Course Syllabus: Numerical Computing with Julia
Course Title: Numerical Computing with Julia
Course Description: This course introduces students to numerical computing using the Julia programming language. It covers the fundamentals of numerical methods and how they are implemented in Julia for solving real-world scientific and engineering problems. Students will learn to utilize Julia’s high-performance capabilities to handle large-scale numerical computations efficiently. The course includes both theoretical understanding and practical applications, ensuring students can effectively apply numerical methods to various problems.
Prerequisites:
Basic knowledge of calculus and linear algebra
Familiarity with programming concepts (experience with any programming language is beneficial)
Course Objectives:
Understand the core principles of numerical computing
Develop proficiency in using Julia for numerical methods
Implement and analyze numerical algorithms
Apply numerical techniques to solve scientific and engineering problems
Enhance skills in mathematical modeling and computational efficiency
Week 1: Introduction to Julia and Numerical Computing
Overview of Julia programming language
Basic syntax and operations in Julia
Introduction to numerical computing concepts
Importance and applications of numerical methods
Week 2: Numerical Linear Algebra
Solving systems of linear equations (direct and iterative methods)
Matrix factorizations (LU, QR, Cholesky)
Eigenvalues and eigenvectors
Implementing linear algebra algorithms in Julia
Week 3: Root-Finding Methods
Bisection method
Newton-Raphson method
Secant method
Implementing root-finding algorithms in Julia
Week 4: Interpolation and Extrapolation
Polynomial interpolation (Lagrange, Newton)
Spline interpolation
Extrapolation techniques
Implementing interpolation methods in Julia
Week 5: Numerical Differentiation and Integration
Finite difference methods
Numerical differentiation techniques
Trapezoidal and Simpson’s rule for integration
Implementing differentiation and integration algorithms in Julia
Week 6: Numerical Solutions of Ordinary Differential Equations (ODEs)
Initial value problems (IVPs)
Euler’s method and improved Euler’s method
Runge-Kutta methods
Implementing ODE solvers in Julia
Week 7: Numerical Solutions of Partial Differential Equations (PDEs)
Classification of PDEs
Finite difference methods for PDEs
Solving heat and wave equations
Implementing PDE solvers in Julia
Week 8: Optimization Methods
Unconstrained optimization (gradient descent, Newton’s method)
Constrained optimization (linear and quadratic programming)

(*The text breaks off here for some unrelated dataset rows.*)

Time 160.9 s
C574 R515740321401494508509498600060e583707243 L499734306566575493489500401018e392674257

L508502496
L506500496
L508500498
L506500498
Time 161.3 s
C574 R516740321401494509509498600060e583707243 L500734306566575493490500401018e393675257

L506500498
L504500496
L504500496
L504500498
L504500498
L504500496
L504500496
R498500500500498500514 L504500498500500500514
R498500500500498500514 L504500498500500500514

Implementing optimization algorithms in Julia
Practical applications and case studies
Week 9: Monte Carlo Methods and Simulations
Introduction to Monte Carlo methods
Random sampling techniques
Monte Carlo integration and simulations
Implementing Monte Carlo methods in Julia
Week 10: High-Performance Computing with Julia
Parallel and distributed computing
Performance optimization techniques
Using Julia packages for high-performance computing
Practical examples and projects
Week 11: Final Project
Students will work on a comprehensive project
Apply the concepts and techniques learned throughout the course
Present findings and insights using Julia
Week 12: Review and Exam Preparation
Review of key concepts
Practice problems and Q&A
Exam preparation strategies
Week 13: Final Exam
- Comprehensive exam covering the course material
Assessment:
Weekly assignments and quizzes
Midterm project
Final project presentation
Final exam
Textbooks and Resources:
“Think Julia: How to Think Like a Computer Scientist” by Ben Lauwens and Allen Downey
“Numerical Analysis” by Richard L. Burden and J. Douglas Faires
Online documentation and resources from the Julia Language website
Additional readings and resources provided during the course
Instructor Contact:
Office hours: [Specify time]
Email: [Instructor’s email]
Course website: [Provide link]
This syllabus provides a detailed structure for a university course on numerical computing with Julia, ensuring a thorough understanding of numerical methods and their applications.